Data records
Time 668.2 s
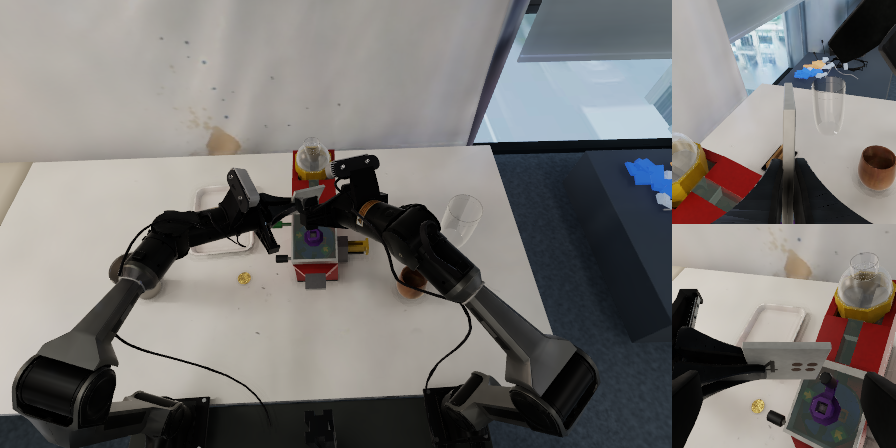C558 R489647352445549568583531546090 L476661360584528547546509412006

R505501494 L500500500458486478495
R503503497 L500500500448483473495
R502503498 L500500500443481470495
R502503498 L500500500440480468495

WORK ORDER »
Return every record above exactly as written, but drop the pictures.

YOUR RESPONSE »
Time 668.2 s
C558 R489647352445549568583531546090 L476661360584528547546509412006

R505501494 L500500500458486478495
R503503497 L500500500448483473495
R502503498 L500500500443481470495
R502503498 L500500500440480468495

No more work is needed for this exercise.